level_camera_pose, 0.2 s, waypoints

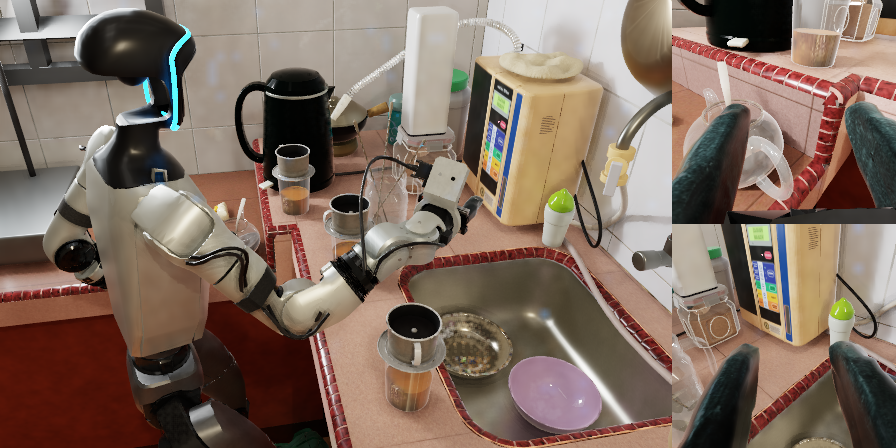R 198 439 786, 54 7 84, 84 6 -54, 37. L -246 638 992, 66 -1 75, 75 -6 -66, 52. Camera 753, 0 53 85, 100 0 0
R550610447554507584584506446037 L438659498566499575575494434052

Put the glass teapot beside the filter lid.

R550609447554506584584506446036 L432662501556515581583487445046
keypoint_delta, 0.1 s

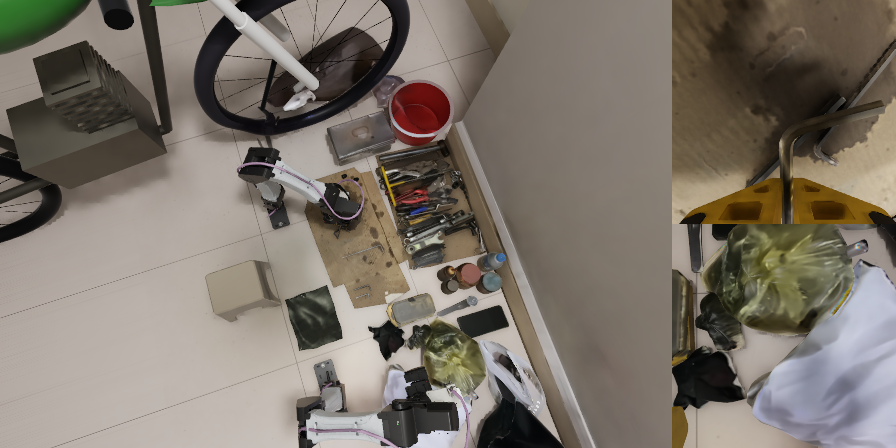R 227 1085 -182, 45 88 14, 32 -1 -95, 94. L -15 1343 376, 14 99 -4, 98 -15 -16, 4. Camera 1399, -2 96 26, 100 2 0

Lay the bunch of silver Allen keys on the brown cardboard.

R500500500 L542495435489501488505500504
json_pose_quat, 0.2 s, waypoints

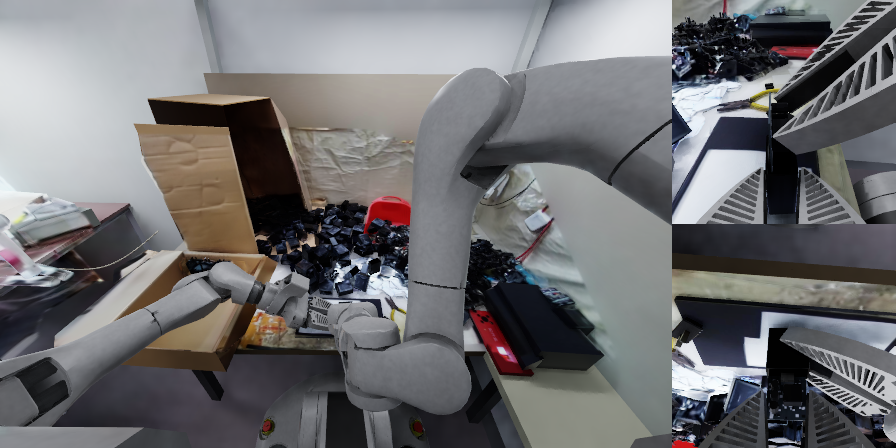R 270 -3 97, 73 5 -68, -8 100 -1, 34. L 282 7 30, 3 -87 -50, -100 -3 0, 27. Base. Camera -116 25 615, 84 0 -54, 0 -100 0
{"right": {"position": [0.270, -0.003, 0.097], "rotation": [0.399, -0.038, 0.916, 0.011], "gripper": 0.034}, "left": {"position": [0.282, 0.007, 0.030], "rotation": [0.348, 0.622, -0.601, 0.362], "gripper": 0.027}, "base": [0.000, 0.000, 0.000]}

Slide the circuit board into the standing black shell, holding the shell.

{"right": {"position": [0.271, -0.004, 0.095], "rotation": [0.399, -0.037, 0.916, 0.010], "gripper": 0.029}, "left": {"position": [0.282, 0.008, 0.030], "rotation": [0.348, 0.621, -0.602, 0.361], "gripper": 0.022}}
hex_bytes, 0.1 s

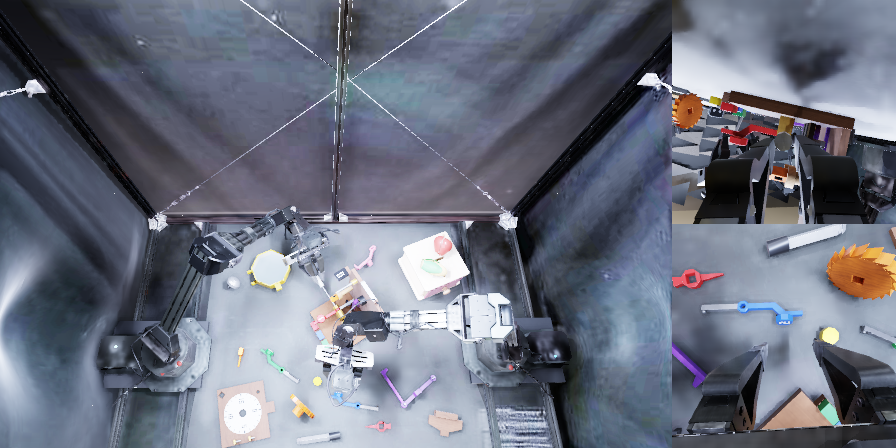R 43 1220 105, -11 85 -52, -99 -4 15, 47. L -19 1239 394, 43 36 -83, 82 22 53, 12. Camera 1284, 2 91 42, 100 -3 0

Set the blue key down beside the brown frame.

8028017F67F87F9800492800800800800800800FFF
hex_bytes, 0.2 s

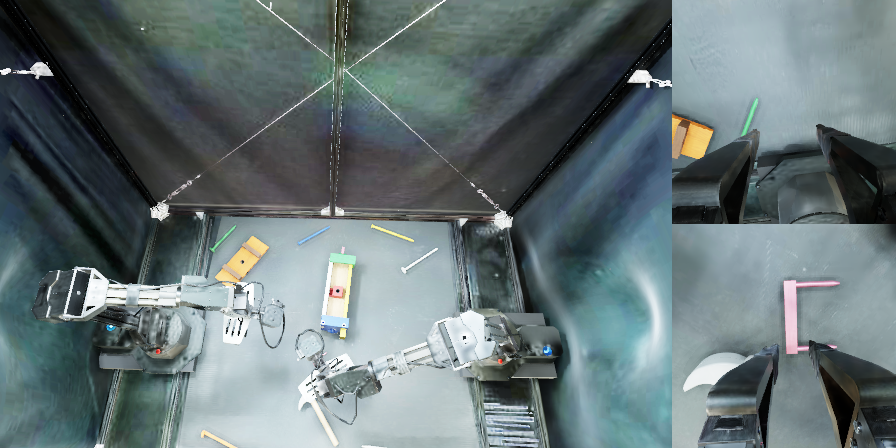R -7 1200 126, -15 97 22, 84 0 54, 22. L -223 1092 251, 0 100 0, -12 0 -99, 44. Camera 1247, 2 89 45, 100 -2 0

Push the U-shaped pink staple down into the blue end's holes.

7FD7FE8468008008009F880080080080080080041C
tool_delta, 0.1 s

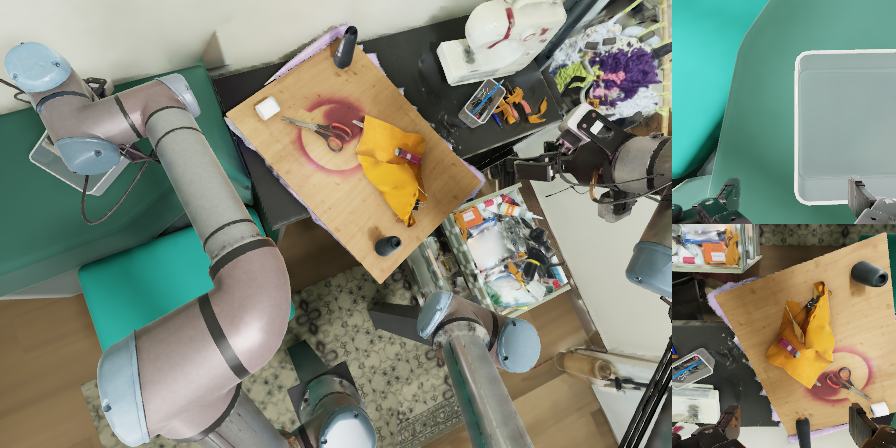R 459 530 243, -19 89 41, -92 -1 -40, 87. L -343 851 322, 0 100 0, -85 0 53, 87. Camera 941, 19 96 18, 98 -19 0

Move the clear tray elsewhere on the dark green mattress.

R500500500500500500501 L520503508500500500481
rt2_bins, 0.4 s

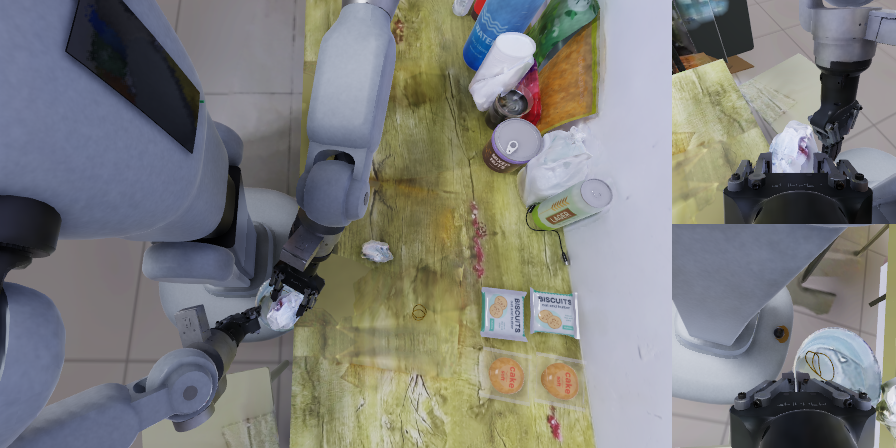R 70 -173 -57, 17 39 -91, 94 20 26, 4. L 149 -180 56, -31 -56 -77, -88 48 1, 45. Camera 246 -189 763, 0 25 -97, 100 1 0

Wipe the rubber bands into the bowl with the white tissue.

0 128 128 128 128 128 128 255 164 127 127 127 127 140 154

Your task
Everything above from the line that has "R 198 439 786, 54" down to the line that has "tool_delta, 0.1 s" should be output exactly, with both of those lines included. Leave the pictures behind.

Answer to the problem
R 198 439 786, 54 7 84, 84 6 -54, 37. L -246 638 992, 66 -1 75, 75 -6 -66, 52. Camera 753, 0 53 85, 100 0 0
R550610447554507584584506446037 L438659498566499575575494434052

Put the glass teapot beside the filter lid.

R550609447554506584584506446036 L432662501556515581583487445046
keypoint_delta, 0.1 s

R 227 1085 -182, 45 88 14, 32 -1 -95, 94. L -15 1343 376, 14 99 -4, 98 -15 -16, 4. Camera 1399, -2 96 26, 100 2 0

Lay the bunch of silver Allen keys on the brown cardboard.

R500500500 L542495435489501488505500504
json_pose_quat, 0.2 s, waypoints

R 270 -3 97, 73 5 -68, -8 100 -1, 34. L 282 7 30, 3 -87 -50, -100 -3 0, 27. Base. Camera -116 25 615, 84 0 -54, 0 -100 0
{"right": {"position": [0.270, -0.003, 0.097], "rotation": [0.399, -0.038, 0.916, 0.011], "gripper": 0.034}, "left": {"position": [0.282, 0.007, 0.030], "rotation": [0.348, 0.622, -0.601, 0.362], "gripper": 0.027}, "base": [0.000, 0.000, 0.000]}

Slide the circuit board into the standing black shell, holding the shell.

{"right": {"position": [0.271, -0.004, 0.095], "rotation": [0.399, -0.037, 0.916, 0.010], "gripper": 0.029}, "left": {"position": [0.282, 0.008, 0.030], "rotation": [0.348, 0.621, -0.602, 0.361], "gripper": 0.022}}
hex_bytes, 0.1 s

R 43 1220 105, -11 85 -52, -99 -4 15, 47. L -19 1239 394, 43 36 -83, 82 22 53, 12. Camera 1284, 2 91 42, 100 -3 0

Set the blue key down beside the brown frame.

8028017F67F87F9800492800800800800800800FFF
hex_bytes, 0.2 s

R -7 1200 126, -15 97 22, 84 0 54, 22. L -223 1092 251, 0 100 0, -12 0 -99, 44. Camera 1247, 2 89 45, 100 -2 0

Push the U-shaped pink staple down into the blue end's holes.

7FD7FE8468008008009F880080080080080080041C
tool_delta, 0.1 s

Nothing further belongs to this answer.